Saat mereka melewati rumah perkebunan keluarga Jiang, Mudan tak kuasa menahan diri untuk menoleh ke belakang. Yang mengejutkannya, ia melihat bahwa area di luar rumah itu tak lagi sepi seperti sebelumnya. Ia samar-samar dapat melihat banyak kuda yang diikat di pohon willow, dan cukup banyak orang yang datang dan pergi. novelterjemahan14.blogspot.com
Ying Niang dan Rong Niang sangat penasaran dan bertanya kepada Nyonya Feng dengan suara rendah, “Bibi, apakah ini tanah milik keluarga Jiang?”
Tepat saat Nyonya Feng hendak menjawab, mereka mendengar seseorang berteriak dari kejauhan, "Tuan Muda Kedua, harap berhati-hati! Kuda jantan ungu ini tidak seperti kuda biasa; ia sangat mudah gugup di sekitar orang asing."

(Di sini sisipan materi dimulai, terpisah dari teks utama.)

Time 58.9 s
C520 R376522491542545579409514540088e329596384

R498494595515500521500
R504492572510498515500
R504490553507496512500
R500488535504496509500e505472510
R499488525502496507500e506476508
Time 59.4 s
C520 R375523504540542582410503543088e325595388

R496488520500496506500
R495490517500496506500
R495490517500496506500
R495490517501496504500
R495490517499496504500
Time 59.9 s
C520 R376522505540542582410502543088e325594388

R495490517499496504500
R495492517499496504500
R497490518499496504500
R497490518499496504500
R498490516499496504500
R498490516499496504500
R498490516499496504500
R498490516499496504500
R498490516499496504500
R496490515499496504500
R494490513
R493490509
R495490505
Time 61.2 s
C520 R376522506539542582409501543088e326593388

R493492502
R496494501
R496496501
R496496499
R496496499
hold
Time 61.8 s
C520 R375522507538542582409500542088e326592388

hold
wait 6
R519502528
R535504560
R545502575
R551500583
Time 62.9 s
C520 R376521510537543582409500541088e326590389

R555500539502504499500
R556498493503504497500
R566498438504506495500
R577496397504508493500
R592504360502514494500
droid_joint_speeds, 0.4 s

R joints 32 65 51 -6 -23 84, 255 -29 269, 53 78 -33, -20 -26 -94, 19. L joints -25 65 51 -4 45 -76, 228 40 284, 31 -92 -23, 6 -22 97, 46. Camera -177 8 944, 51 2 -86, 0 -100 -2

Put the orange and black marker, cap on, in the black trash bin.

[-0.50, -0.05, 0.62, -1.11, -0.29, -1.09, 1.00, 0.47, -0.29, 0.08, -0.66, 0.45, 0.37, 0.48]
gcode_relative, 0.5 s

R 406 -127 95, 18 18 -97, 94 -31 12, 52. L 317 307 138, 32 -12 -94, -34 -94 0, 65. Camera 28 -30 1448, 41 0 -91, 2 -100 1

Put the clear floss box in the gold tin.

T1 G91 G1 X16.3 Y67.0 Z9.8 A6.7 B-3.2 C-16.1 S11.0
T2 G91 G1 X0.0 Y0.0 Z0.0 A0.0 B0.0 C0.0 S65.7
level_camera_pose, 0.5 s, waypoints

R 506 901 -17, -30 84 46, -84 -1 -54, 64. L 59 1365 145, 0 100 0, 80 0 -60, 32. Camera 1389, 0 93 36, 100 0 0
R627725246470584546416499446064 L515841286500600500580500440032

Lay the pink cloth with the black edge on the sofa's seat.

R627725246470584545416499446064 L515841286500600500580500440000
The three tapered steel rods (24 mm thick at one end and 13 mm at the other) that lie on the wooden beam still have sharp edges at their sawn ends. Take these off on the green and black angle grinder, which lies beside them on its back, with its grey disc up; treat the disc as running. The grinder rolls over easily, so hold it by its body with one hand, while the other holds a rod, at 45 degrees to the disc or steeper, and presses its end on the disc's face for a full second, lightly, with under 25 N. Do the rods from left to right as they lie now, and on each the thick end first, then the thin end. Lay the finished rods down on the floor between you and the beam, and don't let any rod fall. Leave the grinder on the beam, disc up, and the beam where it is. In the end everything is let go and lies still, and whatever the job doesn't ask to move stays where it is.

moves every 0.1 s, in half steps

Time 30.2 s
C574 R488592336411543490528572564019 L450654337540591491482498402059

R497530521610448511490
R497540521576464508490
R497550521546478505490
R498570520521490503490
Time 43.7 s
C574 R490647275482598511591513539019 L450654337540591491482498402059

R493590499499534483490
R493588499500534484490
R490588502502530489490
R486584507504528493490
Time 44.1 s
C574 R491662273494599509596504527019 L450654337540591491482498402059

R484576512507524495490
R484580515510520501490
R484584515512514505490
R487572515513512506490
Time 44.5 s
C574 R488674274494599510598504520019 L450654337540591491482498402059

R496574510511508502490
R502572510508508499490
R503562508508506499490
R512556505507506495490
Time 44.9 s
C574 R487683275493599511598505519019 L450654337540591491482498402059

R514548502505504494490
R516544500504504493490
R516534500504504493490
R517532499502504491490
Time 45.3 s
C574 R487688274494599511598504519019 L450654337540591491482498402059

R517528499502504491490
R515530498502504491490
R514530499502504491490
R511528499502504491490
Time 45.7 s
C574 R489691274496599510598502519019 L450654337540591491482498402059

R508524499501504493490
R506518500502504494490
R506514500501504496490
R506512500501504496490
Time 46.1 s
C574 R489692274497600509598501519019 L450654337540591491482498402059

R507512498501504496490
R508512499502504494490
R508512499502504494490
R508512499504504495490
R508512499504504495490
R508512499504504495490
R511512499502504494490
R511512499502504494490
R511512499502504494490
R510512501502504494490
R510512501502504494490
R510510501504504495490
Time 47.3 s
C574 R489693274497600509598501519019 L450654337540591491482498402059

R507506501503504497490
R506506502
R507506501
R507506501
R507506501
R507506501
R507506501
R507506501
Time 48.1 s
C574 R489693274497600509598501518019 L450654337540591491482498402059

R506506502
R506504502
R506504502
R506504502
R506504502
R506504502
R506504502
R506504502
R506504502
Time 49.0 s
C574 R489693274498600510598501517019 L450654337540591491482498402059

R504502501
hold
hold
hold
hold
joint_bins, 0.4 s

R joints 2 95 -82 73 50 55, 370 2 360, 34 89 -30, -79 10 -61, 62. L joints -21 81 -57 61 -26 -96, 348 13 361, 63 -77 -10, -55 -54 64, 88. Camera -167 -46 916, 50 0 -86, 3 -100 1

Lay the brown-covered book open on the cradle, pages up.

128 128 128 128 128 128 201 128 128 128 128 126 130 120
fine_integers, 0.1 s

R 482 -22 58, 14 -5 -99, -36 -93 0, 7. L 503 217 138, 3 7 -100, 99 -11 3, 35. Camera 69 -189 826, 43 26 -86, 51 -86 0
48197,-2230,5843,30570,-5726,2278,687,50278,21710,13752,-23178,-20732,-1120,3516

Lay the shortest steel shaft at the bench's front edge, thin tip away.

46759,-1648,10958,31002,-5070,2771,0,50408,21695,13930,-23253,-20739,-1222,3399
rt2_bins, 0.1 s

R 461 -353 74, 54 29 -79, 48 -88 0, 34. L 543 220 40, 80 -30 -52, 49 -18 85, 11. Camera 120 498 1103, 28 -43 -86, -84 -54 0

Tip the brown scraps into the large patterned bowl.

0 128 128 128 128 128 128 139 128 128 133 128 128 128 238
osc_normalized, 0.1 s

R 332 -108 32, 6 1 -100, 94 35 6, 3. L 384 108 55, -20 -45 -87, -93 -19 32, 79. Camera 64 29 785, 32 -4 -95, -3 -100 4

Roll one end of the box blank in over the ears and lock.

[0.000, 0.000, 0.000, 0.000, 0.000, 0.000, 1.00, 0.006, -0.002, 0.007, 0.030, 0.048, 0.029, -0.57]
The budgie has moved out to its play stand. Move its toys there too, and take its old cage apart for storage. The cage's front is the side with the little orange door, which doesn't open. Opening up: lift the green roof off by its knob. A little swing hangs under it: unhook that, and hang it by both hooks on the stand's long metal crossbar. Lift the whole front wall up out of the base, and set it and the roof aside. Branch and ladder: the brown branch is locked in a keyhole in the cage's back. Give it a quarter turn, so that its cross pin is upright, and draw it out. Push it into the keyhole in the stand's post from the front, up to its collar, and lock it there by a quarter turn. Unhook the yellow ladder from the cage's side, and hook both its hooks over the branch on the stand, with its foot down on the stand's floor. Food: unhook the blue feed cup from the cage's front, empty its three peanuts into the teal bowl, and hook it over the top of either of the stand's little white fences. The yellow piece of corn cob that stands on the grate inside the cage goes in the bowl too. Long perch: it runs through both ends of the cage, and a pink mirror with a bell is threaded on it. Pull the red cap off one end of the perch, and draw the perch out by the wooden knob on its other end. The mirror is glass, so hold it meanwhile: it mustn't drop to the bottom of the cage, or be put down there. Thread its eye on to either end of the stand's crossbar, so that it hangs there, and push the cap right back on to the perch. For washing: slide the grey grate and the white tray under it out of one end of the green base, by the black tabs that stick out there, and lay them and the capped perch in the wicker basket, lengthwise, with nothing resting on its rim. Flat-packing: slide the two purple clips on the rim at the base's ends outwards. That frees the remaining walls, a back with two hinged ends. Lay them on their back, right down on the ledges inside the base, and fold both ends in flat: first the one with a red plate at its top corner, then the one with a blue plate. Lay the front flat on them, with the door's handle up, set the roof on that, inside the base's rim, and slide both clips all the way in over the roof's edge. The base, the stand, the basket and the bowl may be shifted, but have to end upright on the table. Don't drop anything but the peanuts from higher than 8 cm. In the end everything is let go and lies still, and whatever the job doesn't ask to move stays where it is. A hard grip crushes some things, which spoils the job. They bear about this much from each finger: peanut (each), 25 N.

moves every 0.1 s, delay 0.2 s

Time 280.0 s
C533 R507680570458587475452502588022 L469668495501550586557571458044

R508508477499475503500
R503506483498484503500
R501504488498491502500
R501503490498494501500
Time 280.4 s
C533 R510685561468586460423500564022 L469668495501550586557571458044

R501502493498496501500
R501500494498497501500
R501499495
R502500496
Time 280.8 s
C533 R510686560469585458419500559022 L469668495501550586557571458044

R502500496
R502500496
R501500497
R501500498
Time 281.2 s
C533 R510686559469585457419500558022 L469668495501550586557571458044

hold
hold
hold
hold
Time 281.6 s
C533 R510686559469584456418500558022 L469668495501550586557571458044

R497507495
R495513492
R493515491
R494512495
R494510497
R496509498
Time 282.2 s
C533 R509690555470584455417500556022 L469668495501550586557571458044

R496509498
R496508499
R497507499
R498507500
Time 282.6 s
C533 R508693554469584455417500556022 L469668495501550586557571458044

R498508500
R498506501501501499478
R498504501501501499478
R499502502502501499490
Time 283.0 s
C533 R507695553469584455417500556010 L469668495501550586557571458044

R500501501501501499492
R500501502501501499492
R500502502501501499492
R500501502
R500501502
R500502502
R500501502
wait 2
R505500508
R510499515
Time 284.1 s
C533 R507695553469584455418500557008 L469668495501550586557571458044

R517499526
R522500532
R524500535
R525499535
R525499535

Suara kasar menegur, “Dasar anjing, ini kudaku. Urus saja urusanmu sendiri!” Kemudian terdengar suara hentakan kaki kuda yang cepat saat tiga penunggang kuda berlari kencang keluar dari jalan samping perumahan Jiang menuju jalan utama, berlari ke arah Mudan. Kuda yang memimpin memang kuda jantan ungu milik Jiang Changyang, tetapi penunggangnya bukan Jiang Changyang. Sebaliknya, itu adalah seorang pemuda berusia sekitar tujuh belas atau delapan belas tahun, mengenakan jubah brokat berwarna giok dengan pola bunga dan mahkota emas kecil di kepalanya. Kulitnya seperti giok, tetapi wajahnya penuh amarah.
Mudan segera memberi isyarat agar semua orang minggir dan memberi jalan baginya.